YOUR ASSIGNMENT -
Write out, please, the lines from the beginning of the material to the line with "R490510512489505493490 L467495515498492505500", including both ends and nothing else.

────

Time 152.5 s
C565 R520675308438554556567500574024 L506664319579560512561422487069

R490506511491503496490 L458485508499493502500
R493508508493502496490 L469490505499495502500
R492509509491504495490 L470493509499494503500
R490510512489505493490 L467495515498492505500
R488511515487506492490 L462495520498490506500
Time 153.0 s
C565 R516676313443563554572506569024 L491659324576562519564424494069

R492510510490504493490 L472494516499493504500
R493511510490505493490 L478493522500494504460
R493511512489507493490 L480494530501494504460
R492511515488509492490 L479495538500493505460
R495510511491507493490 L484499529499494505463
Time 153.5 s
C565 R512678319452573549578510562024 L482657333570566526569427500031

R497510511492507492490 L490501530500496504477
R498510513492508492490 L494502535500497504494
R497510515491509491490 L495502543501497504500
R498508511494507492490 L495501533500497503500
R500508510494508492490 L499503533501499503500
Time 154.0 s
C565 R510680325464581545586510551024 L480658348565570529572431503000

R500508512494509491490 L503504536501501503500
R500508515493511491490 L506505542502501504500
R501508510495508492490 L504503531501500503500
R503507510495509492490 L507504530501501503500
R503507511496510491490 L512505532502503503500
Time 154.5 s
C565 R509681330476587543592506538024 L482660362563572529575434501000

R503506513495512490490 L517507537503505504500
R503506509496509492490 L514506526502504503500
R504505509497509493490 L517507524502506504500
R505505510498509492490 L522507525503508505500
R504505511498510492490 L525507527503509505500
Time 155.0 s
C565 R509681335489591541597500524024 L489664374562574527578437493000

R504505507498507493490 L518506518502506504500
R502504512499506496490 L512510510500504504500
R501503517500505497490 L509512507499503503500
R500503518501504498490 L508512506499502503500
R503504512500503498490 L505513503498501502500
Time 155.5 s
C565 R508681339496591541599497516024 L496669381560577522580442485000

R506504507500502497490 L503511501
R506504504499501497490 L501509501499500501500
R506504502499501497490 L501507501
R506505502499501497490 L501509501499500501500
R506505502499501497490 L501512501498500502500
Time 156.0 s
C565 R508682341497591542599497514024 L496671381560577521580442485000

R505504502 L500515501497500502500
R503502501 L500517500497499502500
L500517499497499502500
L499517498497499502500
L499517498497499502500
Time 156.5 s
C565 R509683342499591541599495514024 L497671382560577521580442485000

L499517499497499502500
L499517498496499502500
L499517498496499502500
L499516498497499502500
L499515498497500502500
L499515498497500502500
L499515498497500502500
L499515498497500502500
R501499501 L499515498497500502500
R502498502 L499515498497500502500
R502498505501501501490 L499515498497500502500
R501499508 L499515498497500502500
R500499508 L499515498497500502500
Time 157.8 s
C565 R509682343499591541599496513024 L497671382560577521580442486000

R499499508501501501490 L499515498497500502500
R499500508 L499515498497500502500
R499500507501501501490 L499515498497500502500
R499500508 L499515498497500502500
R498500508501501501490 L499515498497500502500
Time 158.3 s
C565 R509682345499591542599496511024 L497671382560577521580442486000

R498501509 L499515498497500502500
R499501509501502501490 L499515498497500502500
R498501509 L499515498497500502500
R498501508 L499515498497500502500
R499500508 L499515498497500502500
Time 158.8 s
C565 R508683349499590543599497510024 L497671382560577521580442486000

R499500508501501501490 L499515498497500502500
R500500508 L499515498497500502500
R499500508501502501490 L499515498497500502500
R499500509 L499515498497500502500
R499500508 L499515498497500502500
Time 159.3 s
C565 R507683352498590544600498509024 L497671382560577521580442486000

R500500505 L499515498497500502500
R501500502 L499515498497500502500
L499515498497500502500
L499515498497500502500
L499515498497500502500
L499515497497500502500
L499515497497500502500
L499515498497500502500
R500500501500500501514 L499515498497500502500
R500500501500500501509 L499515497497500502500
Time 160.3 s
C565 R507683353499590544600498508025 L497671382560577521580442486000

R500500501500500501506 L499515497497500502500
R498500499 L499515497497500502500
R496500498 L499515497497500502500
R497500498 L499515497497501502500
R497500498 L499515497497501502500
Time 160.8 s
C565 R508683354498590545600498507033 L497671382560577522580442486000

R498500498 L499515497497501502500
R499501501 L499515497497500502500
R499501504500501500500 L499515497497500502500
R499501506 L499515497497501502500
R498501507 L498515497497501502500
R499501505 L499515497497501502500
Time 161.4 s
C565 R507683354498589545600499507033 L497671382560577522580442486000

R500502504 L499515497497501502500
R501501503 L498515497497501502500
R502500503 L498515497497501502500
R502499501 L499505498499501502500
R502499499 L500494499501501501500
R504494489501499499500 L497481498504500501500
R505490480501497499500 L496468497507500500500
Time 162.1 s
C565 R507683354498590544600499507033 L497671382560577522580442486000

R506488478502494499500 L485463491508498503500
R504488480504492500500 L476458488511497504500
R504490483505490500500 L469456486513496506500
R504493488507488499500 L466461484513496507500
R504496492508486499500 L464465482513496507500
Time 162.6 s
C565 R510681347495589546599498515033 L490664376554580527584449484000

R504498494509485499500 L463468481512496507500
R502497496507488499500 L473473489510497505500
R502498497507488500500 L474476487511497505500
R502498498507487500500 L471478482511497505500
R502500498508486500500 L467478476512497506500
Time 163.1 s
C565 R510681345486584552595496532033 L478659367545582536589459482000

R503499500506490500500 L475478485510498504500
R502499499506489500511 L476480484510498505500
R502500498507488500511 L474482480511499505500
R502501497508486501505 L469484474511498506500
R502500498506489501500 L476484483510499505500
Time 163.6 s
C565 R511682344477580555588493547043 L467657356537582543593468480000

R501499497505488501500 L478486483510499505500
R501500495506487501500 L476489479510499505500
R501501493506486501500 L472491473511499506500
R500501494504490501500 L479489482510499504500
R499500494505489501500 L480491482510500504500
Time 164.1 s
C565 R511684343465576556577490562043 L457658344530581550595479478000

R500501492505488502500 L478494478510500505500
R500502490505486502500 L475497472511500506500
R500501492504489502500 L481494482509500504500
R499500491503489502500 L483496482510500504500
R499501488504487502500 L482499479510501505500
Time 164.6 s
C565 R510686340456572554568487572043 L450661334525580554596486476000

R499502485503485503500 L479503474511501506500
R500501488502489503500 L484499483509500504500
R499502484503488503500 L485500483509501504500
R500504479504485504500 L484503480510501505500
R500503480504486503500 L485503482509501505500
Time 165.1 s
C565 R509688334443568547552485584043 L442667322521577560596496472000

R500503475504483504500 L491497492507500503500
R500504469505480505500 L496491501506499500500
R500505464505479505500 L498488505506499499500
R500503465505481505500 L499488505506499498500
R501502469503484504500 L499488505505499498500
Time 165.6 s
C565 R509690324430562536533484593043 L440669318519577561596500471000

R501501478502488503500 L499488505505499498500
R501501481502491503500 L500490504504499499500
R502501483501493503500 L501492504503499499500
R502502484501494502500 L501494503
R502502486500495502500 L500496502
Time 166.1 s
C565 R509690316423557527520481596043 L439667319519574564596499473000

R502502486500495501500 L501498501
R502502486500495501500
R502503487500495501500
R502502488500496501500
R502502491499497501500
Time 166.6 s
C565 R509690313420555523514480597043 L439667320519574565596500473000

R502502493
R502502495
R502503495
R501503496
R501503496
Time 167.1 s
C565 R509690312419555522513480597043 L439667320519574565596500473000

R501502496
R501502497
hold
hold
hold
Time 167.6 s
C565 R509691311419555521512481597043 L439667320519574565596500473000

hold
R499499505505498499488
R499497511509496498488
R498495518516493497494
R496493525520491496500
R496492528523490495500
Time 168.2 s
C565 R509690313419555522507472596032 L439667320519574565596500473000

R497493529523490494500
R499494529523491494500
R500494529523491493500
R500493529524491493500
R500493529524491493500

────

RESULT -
Time 152.5 s
C565 R520675308438554556567500574024 L506664319579560512561422487069

R490506511491503496490 L458485508499493502500
R493508508493502496490 L469490505499495502500
R492509509491504495490 L470493509499494503500
R490510512489505493490 L467495515498492505500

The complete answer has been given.